Con el objetivo de cumplir con el déficit del 0,4% del PIB, la Generalitat presentó a principios de octubre una orden de cierre contable dirigida a los diferentes departamentos. De hecho, los datos de la Consejería de Economía indican que la economía catalana moderó su crecimiento durante el tercer trimestre del año, aumentando un 2,7% durante el último año y un 0,6% entre julio y septiembre.

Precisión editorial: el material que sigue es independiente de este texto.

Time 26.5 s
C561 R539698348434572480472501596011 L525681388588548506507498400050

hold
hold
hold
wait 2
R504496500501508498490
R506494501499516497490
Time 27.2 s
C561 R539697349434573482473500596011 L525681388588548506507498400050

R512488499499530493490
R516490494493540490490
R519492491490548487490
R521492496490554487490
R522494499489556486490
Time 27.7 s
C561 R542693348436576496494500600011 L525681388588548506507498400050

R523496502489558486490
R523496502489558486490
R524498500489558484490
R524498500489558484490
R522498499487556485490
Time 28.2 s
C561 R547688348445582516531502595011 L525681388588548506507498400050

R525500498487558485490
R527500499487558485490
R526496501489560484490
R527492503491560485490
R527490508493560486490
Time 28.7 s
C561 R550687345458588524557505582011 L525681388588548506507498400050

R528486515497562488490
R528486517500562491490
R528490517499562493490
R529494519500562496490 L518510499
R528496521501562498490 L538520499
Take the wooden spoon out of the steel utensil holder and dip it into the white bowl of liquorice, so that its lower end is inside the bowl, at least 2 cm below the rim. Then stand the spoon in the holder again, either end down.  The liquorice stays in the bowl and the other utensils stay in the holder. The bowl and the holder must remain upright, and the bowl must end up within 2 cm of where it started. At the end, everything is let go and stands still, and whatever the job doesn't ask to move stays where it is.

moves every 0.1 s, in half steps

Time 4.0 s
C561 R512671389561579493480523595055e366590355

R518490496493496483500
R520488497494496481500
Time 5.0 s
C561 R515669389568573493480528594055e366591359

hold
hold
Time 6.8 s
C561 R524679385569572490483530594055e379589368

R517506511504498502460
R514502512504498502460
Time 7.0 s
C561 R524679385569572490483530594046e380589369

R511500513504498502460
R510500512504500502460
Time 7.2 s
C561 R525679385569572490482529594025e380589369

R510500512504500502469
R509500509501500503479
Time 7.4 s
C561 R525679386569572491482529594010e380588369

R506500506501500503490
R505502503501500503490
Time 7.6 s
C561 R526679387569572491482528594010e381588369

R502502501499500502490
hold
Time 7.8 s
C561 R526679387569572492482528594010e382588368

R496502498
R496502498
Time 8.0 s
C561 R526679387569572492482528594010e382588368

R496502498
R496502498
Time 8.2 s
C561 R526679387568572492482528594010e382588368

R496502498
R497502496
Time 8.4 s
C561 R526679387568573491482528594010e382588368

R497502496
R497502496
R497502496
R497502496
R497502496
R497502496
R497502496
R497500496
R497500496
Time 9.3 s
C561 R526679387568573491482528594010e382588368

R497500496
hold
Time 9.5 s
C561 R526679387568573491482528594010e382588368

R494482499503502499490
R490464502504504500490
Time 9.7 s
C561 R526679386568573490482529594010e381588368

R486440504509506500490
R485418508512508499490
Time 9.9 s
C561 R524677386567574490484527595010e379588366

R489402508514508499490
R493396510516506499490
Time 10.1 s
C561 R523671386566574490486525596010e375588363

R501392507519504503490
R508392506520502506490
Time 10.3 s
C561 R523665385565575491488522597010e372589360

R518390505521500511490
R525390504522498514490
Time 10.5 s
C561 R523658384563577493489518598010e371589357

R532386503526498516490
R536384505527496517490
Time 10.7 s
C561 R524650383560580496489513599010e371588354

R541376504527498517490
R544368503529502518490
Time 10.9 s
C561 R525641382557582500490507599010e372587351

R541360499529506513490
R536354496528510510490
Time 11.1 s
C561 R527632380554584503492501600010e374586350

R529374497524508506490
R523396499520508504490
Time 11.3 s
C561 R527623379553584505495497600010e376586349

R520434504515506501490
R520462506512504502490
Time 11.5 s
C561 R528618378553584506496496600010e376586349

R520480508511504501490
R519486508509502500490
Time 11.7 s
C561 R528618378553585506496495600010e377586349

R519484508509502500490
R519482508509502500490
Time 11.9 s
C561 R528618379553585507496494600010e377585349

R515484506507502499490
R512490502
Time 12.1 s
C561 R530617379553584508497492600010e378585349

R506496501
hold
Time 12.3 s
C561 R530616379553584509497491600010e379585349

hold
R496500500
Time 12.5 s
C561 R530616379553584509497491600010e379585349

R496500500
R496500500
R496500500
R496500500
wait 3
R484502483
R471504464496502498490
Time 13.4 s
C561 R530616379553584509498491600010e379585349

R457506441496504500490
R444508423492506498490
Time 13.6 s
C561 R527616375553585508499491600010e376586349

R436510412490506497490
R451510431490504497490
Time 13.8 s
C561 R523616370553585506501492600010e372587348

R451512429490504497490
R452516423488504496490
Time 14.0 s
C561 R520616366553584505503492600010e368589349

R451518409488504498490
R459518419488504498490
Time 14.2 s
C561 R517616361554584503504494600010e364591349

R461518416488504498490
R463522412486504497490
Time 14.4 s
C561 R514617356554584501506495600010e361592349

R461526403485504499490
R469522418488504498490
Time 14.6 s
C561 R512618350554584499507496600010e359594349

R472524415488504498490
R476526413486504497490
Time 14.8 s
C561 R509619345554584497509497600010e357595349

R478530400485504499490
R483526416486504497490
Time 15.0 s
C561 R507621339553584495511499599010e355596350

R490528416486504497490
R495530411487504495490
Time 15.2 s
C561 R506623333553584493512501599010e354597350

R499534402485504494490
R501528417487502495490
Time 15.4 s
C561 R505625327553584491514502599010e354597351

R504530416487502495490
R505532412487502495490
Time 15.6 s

La Generalitat precisa que "se mantiene el patrón de crecimiento equilibrado conseguido después de la crisis". El aumento del PIB de Cataluña se sitúa dos décimas por encima del del resto del Estado y un punto por encima de la media de la zona euro. La caída de la riqueza se ha producido por la pérdida del dinamismo industrial, que ha pasado de una subida del 4,3% durante el segundo trimestre del año al 2,7% del tercero.

Gobernar "económicamente"

En su último informe de coyuntura, la Cámara de Comercio de Barcelona prevé que este año y el próximo el PIB de Catalunya continuará creciendo por encima del conjunto del Estado. Su presidente, Miquel Valls, destaca que el sector industrial ofrece un comportamiento superior al resto de España, mientras que la evolución del comercio y del turismo son peores.

Una de las preocupaciones de la Cámara de Comercio es que no haya presupuestos ni en Cataluña ni en el Estado. "Sería un riesgo porque es el marco que tenemos las empresas para tomar decisiones". Por este motivo, Valls exige al Govern que "gobierne económicamente". Además, reclama una revisión del plan de infraestructuras para que no se incrementen los costes logísticos de las empresas.

Tal y como asegura el economista Santiago Niño Becerra, la economía siempre va por delante de la política. En este caso, el experto cree que la buena marcha de la economía catalana anticipa cambios en el sistema político que permitan un nivel más alto de soberanía fiscal y política. Niño Becerra considera que la medida beneficiaría la administración autonómica y la estatal.